Brock: Jedermann kann sich von der Zeiterfahrung als pfeilhaftes Vorbeifliegen aus dem Dunklen ins Dunkle ablösen und sich den geschichtswissenschaftlichen oder künstlerischen, sehr unterschiedlichen Zeiterfahrungen öffnen. Dass man nicht mehr an der kalendarischen Zeit klebt, ist grundlegend für die Alltagserfahrung. Was das beinhaltet, zeigt sich, wenn man etwa bei der Silvesterparty in Kollision mit unterschiedlichen Wahrnehmungsformen von Zeit gerät: Da ist die Zyklizität, die sich aus dem Umlauf der Erde um die Sonne ergibt, also der Wechsel Frühjahr, Sommer, Herbst und Winter, sowie die chronologische Voranschreibung der Jahre. Beides in der Vorstellung zusammenzukriegen, bereitet uns ziemliche Schwierigkeiten. Aber es gibt das künstlerische, in der Ausstellung "Macht des Alters" gezeigte Beispiel von James Cabot, das dies dennoch veranschaulicht.
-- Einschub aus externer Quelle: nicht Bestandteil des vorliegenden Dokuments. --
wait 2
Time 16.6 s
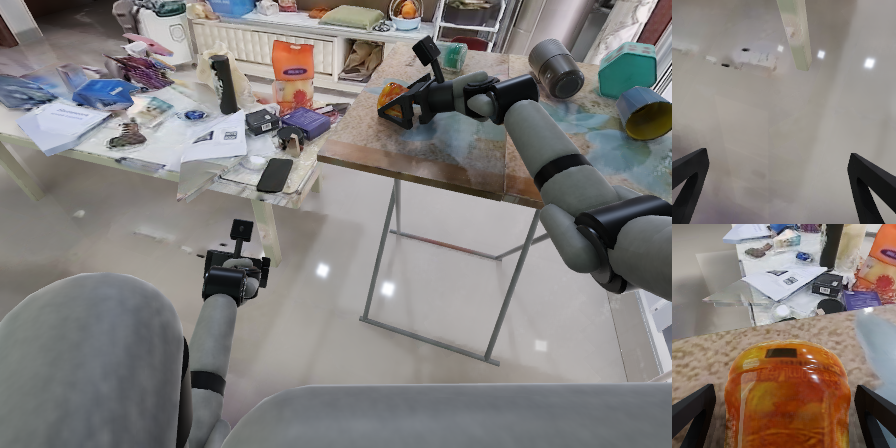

Jocks: Mit der Ankunft Neuer Medien sollen Zeitschwellen hinfällig werden, nicht wahr?

Brock: Man mag den Eindruck gewinnen, aber die freie Verfügbarkeit ist dennoch nicht gegeben, weil wir auf rein somatischer Basis und weitgehend auch aufgrund unserer Abhängigkeit von psychosomatischen, auch mentalen Prozessen der Alterung irreversiblen, in der Evolution als sinnvoll herausgearbeiteten Bedingungen unterliegen. Davon kann man sich nicht freimachen. Wer den permanenten Wandel erlebt in den Appellen, alle halbe Jahre die Anzugzuschnitte zu wechseln, der muss sich klarmachen, warum das nicht per Dekret eines Diktators ein für allemal aus der Welt geschafft wird. Wann auch immer man dies versuchte, etwa Mao mit seinen blauen Ameisenanzügen, scheiterte der Versuch kläglich. Langsam wird also erklärlich, warum wir nicht Herrscher über die Zeit sind. Es gibt eine Tendenz in den historischen, kulturwissenschaftlichen und sonstigen Disziplinen, den Master of Time zu machen, um ein methodisches und theoretisches Fundament für die Entwicklung von Zeitbegrifflichkeit auszuweisen. In gewisser Hinsicht sind heute sogar Naturwissenschaftler, auch wenn sie auf die neuesten Technologien ausweichen, gezwungen, Historiker zu sein. Das liegt in der Logik der Verwendung technologischer Angebote. Sie müssen sich um die Geschichte ihrer Disziplinen kümmern und selbst dann historisch denken, wenn sie glauben, mit den ihnen zur Verfügung stehenden Maschinen aus der bisherigen Geschichte entlassen zu sein. Wer einen Positronenemissionstomographen verwendet, glaubt vielleicht, er benötige weder Kenntnisse der darstellenden Anatomie noch womöglich der Anatomie überhaupt. Im Gegenteil, durch den PET erweist sich die historische Entwicklung der darstellenden Anatomie erst besonders leistungsfähig. Der Historisierungsdruck steigt, und die Historisierung würden wir in unserem Bereich eher als Musealisierung auffassen. Der negativen Bewertung des Begriffs der Musealisierung lässt sich entnehmen, wie groß der Widerstand gegen den Verzeitlichungsdruck ist, obwohl jedermann dazu neigt, mit seinen Produkten, Büchern, Bildern in Archiven oder Museen zu landen. Selbst alter Plunder wird auf Trödelmärkten als "Antiquität" zum geldwerten Gut.